Schön A, Kannangara C G, Gough S, Söll D
Department of Molecular Biophysics and Biochemistry, Yale University, New Haven, Connecticut 06511.
Nature. 1988 Jan 14;331(6152):187-90. doi: 10.1038/331187a0.
In the course of our studies on transfer RNA involvement in chlorophyll biosynthesis, we have determined the structure of chloroplast glutamate tRNA species. Barley chloroplasts contain in addition to a tRNA(Glu) species at least two other glutamate-accepting tRNAs. We now show that the sequences of these tRNAs differ significantly: they are differentially modified forms of tRNA(Gln) (as judged by their UUG anticodon). These mischarged Glu-tRNA(Gln) species can be converted in crude chloroplast extracts to Gln-tRNA(Gln). This reaction requires a specific amidotransferase and glutamine or asparagine as amide donors. Aminoacylation studies show that chloroplasts, plant and animal mitochondria, as well as cyanobacteria, lack any detectable glutaminyl-tRNA synthetase activity. Therefore, the requirement for glutamine in protein synthesis in these cells and organelles is provided by the conversion of glutamate attached to an 'incorrectly' charged tRNA. A similar situation has been described for several species of Gram-positive bacteria. Thus, it appears that the occurrence of this pathway of Gln-tRNA(Gln) formation is widespread among organisms and is a function conserved during evolution. These findings raise questions about the origin of organelles and about the evolution of the mechanisms maintaining accuracy in protein biosynthesis.

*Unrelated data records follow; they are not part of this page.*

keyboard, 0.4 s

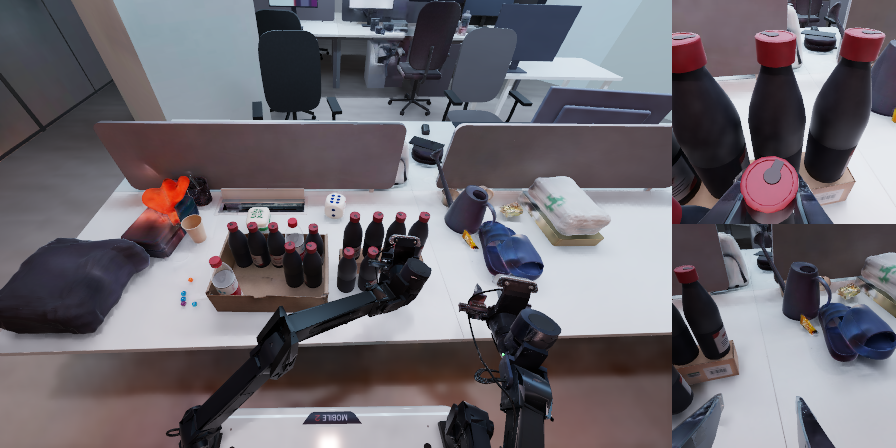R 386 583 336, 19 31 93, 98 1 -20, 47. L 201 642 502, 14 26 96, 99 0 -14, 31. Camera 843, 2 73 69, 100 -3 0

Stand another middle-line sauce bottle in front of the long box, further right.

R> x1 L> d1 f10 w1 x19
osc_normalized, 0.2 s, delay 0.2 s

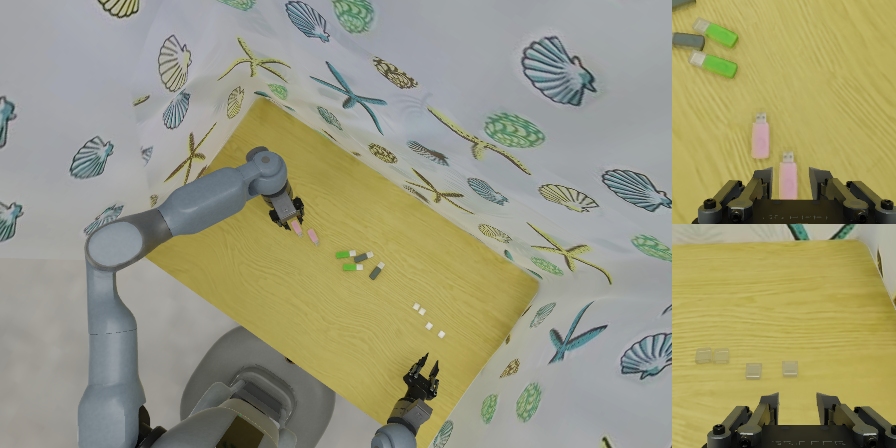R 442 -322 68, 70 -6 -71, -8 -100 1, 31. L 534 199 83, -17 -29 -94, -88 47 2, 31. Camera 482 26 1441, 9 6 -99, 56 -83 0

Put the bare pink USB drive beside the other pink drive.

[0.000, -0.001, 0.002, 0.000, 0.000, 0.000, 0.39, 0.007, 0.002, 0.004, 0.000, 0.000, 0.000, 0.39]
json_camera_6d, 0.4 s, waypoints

在我们对参与叶绿素生物合成的转运RNA的研究过程中,我们确定了叶绿体谷氨酸转运RNA种类的结构。大麦叶绿体中除了一种tRNA(Glu)种类外,至少还含有另外两种能接受谷氨酸的转运RNA。我们现在表明,这些转运RNA的序列有显著差异:它们是tRNA(Gln)的不同修饰形式(根据其UUG反密码子判断)。这些错误负载的Glu-tRNA(Gln)种类在粗叶绿体提取物中可转化为Gln-tRNA(Gln)。该反应需要一种特定的酰胺转移酶以及谷氨酰胺或天冬酰胺作为酰胺供体。氨酰化研究表明,叶绿体、植物和动物线粒体以及蓝细菌缺乏任何可检测到的谷氨酰胺-tRNA合成酶活性。因此,这些细胞和细胞器中蛋白质合成对谷氨酰胺的需求是由附着在“错误”负载转运RNA上的谷氨酸的转化来提供的。对于几种革兰氏阳性细菌也描述了类似情况。因此,看来这种Gln-tRNA(Gln)形成途径在生物中广泛存在,并且是进化过程中保守的功能。这些发现引发了关于细胞器起源以及维持蛋白质生物合成准确性机制进化的问题。